3 min read - Latest update: November 29, 2023
UX/UI designer Joanna interviewed her mentor and colleague, Marjan Geerts, about her journey as a Senior UX designer, along with her roles balancing business ownership and motherhood. Marjan is a UX designer with over 15+ years of experience. She is also the founder of UX Coach and a mother of two. But how does she juggle it all? Read and find out!
How long have you been in the UX design field and what inspired you to pursue this field?
"I started working as a design researcher in 2008. I’ve also done different jobs, but digital interfaces were always involved. Some were focused on research, others on functionality, and others in user testing. But the similarity was always user centered and digital interfaces. I did a masters in design interaction, focused on tangible products. Not just digital interfaces. It was a focus on people and products. This made me realized that I enjoy talking to users about their user experiences and I was inspired by the people around me."
As a Senior UX designer, a business owner, and a mother, how do you balance work and life?
"It's not easy, but I try to work in a very structured way. And this is also my advice to other parents that are business owners. I have a very clear calendar. I keep track of how much time I keep on tasks and I do my best not to exceed that time. Thankfully, I feel that as a business owner, I have more freedom to spend extra time with my family. I feel it's a perk that creates flexibility and freedom in my life. I also work during the gaps between family time. But of course, if it’s very busy, I prioritize that time solely to work. I also encourage others to be careful with their time. Prioritize what really matters and be willing to say no."

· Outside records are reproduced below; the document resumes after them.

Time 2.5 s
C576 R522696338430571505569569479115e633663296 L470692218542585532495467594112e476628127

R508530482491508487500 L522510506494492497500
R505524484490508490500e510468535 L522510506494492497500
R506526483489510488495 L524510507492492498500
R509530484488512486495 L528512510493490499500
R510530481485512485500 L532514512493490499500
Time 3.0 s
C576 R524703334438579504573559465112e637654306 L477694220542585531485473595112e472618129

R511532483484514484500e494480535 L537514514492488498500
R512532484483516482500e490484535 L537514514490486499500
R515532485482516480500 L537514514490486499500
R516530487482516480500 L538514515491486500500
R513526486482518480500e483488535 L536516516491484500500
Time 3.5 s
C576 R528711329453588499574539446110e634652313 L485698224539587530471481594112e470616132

What do you consider some of the challenges of being a Senior UX designer?
"I think client management can be quite complex. For example, taking clients along the design journey and insuring that they’re pleased with results, while staying within budget. It’s a difficult challenge that sometimes works well, however, sometimes it doesn’t. As a senior UX designer, you’re always in a client facing role. You’re expected to advice them and explain why you did certain things in your design. Communicating consistently and keeping them happy throughout the project. I’m still struggling with this so it’s a work in progress. So be patient."
In your opinion, what are the qualities that differentiates a good UX designer from a great one?

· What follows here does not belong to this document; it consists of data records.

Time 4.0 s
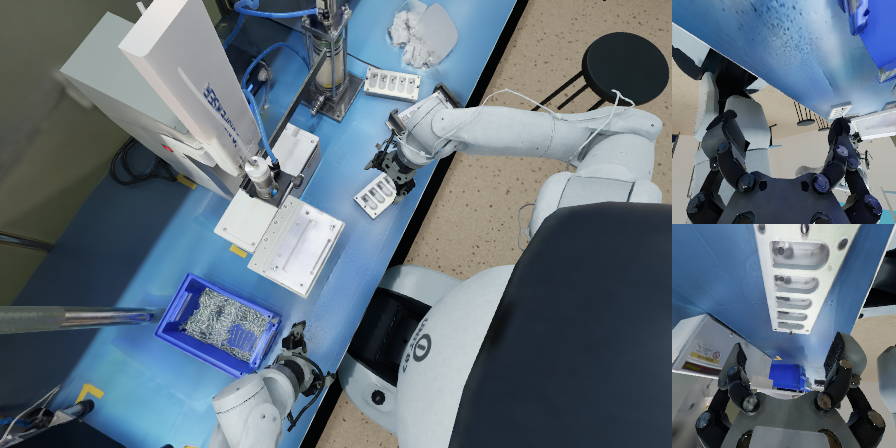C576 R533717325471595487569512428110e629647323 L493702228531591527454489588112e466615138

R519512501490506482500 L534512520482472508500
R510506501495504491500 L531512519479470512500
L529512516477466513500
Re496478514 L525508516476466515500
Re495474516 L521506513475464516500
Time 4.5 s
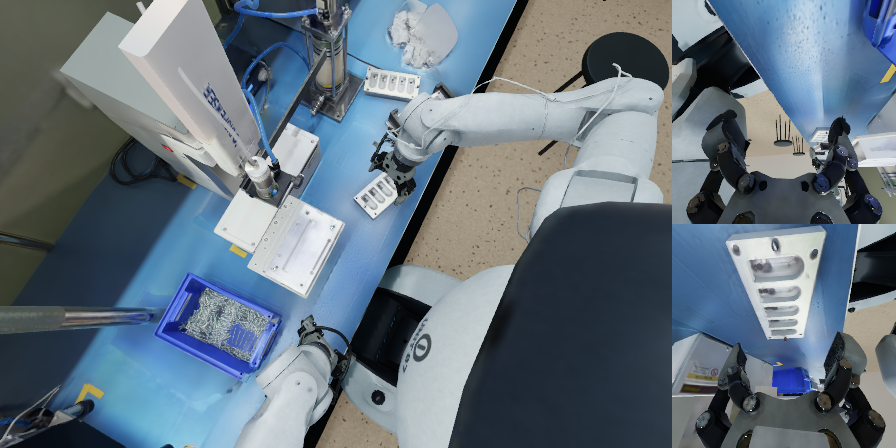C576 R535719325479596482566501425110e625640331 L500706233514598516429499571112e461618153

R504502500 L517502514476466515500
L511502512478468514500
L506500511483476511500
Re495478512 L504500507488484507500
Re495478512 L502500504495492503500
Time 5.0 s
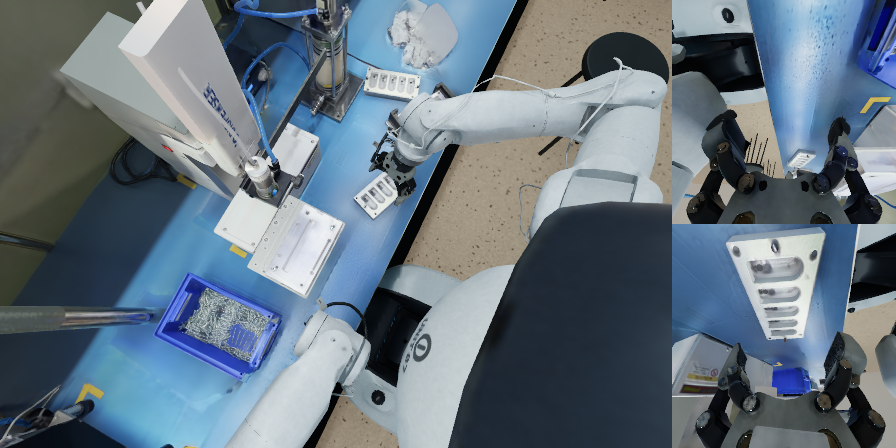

"I think having a clear overview of everything. It's very important that you, as a great UX designer, try to scope the full project. Obviously, not all of it will make sense to you. But it's best practice that you understand, within certain parts of your scope, how most things work. For example, how the navigation works, how its build up, how it works for mobile and desktop, understanding the target groups, etc. Understanding several aspects of the full scope of a project will enable you to know how you can fix something, resolve an issue, or find the solutions necessary for a project and/or design.

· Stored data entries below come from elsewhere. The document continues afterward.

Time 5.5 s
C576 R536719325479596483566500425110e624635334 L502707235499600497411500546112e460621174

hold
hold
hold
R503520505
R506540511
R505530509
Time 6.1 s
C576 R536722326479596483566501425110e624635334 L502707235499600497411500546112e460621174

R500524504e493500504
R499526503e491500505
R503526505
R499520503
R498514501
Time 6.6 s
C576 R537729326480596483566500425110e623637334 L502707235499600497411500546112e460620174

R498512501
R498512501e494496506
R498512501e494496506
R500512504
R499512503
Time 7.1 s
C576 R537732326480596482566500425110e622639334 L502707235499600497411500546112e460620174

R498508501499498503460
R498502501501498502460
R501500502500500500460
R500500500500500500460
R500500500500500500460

Also, a great UX designer is one that recognizes both the business and user goals. They understand that it's not just talk and/or advice based on a user prospective, but they also keep an eye for what the organization wants to achieve. Because combining those two in one concept and design. And last, a great UX designer bases their advice on user data. This is done in order to gain knowledge on what your target users need, what their behavior is, and that you can translate that to the most important decisions in design."